青樱温和化解道:“娘娘是后宫之主,臣妾又常向她请教如何养育孩儿,一来二去便也有了几句话说。但若说起来,臣妾还是跟皇上最要好——臣妾哪日不带着永珣向皇上请安呢?”
这话是真的,即便是表面文章,青樱也要做到最好,每日晨昏定省从不落下,只不过十日里,皇帝有五日是只见孩子的,又有五日是母子都不想见的。

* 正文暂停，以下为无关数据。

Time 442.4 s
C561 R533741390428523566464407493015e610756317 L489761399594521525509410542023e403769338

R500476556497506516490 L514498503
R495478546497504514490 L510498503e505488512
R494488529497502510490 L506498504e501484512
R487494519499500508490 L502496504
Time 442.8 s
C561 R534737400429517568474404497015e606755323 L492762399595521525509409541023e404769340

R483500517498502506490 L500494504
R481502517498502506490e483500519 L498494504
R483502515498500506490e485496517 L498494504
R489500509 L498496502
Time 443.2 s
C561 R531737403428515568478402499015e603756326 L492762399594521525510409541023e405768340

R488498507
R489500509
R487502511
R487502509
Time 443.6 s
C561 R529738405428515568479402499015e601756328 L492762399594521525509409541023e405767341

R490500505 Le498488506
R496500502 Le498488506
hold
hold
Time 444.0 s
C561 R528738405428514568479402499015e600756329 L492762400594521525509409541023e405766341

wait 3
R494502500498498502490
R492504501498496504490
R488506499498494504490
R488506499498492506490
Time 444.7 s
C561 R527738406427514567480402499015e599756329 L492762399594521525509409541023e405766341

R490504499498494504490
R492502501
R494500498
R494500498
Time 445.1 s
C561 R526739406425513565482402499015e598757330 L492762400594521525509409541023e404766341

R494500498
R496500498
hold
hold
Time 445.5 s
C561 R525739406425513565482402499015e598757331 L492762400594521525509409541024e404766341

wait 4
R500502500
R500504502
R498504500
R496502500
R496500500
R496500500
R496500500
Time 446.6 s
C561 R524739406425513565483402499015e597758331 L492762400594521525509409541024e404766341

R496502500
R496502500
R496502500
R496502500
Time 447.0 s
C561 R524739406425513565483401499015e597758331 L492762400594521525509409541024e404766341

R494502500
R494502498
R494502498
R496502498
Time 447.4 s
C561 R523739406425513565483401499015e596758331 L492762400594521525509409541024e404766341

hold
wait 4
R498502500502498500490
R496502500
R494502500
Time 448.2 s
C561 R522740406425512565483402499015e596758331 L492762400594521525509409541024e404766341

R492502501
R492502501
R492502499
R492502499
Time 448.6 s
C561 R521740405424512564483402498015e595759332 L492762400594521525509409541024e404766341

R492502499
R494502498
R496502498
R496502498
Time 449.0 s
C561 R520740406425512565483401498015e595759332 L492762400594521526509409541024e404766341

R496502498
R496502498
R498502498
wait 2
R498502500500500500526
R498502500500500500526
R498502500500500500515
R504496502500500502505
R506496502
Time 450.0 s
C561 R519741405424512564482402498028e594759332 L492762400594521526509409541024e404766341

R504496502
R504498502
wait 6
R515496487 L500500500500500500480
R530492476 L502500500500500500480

皇帝闻言便有些心虚,笑道:“你对朕的心意,朕都看在眼中。正好库房里有一件并蒂莲花翡翠步摇很衬你,朕明日便让李玉送来。”
青樱手指绕着一缕青丝打转,忍不住笑道:“难得见皇上理亏的样子,一件步摇便想打发臣妾吗?”
皇帝无奈道:“那么你想如何?过几日江南进贡衣料来,朕让你先挑,可好?”
夏夜炎热,青樱悄悄离皇帝炽热的身体远了些,“臣妾可不敢越过皇上的心尖尖儿去,还是罢了。”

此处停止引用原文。